Fix a race condition in manage runner

The runner was not connecting the client event listener to the event bus. This meant that all events between the `client.run_job()` and when `client.get_cli_event_returns()` began polling for events would be lost. Before `get_cli_event_returns` (via LocalClient's `get_iter_returns`) gets around to polling for events, it first checks to see if the job cache has a record of the jid it's querying. When using a custom returner for the job_cache, one which has even a little bit of latency, return events from minions may sneak past before the jid lookup is complete, meaning that `get_iter_returns` will not return them and the manage runner will assume the minion did not respond.
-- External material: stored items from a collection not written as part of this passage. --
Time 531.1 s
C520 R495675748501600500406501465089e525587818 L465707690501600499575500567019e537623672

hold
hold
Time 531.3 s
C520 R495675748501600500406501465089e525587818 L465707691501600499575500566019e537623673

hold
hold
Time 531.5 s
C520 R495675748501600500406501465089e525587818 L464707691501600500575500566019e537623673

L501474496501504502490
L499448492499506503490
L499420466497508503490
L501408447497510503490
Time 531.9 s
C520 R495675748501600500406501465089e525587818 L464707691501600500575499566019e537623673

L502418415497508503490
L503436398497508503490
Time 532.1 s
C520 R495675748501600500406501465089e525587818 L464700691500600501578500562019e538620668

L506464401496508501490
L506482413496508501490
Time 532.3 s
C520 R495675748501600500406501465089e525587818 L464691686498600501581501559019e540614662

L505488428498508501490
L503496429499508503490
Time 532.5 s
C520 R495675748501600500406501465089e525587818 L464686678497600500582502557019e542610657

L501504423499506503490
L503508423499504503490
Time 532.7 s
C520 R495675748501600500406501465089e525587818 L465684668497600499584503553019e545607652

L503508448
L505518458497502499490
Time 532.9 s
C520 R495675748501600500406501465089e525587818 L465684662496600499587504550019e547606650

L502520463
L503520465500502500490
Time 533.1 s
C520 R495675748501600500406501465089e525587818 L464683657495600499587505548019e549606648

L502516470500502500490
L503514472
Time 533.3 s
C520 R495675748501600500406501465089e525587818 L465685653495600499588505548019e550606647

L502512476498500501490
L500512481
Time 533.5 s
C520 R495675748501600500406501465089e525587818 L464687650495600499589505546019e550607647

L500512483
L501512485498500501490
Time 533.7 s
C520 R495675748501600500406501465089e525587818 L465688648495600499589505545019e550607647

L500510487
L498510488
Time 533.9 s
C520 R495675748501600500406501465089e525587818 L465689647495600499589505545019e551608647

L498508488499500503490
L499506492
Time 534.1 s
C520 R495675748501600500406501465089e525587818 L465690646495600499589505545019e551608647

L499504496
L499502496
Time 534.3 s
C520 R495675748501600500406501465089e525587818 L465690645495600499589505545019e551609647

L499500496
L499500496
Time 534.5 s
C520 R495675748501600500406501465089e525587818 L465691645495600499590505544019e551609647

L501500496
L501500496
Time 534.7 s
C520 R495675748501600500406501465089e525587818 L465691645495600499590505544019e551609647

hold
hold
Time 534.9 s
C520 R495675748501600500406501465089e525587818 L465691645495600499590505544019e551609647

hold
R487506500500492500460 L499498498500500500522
Connecting to the event bus before we run the test.ping ensures that we do not miss any of these events.
2025-04-17 10:10:20 +00:00 · 2017-12-13 02:30:19 -06:00 · 2017-12-13 02:30:19 -06:00 · 3ec004bd2e
commit 3ec004bd2e
parent 1032ca3290
1 changed files with 1 additions and 0 deletions
--- a/salt/runners/manage.py
+++ b/salt/runners/manage.py
@ -36,6 +36,7 @@ log = logging.getLogger(__name__)

 def _ping(tgt, expr_form, timeout, gather_job_timeout):
    client = salt.client.get_local_client(__opts__['conf_file'])
+    client.event.connect_pub(timeout=timeout)
    pub_data = client.run_job(tgt, 'test.ping', (), expr_form, '', timeout, '')

    if not pub_data: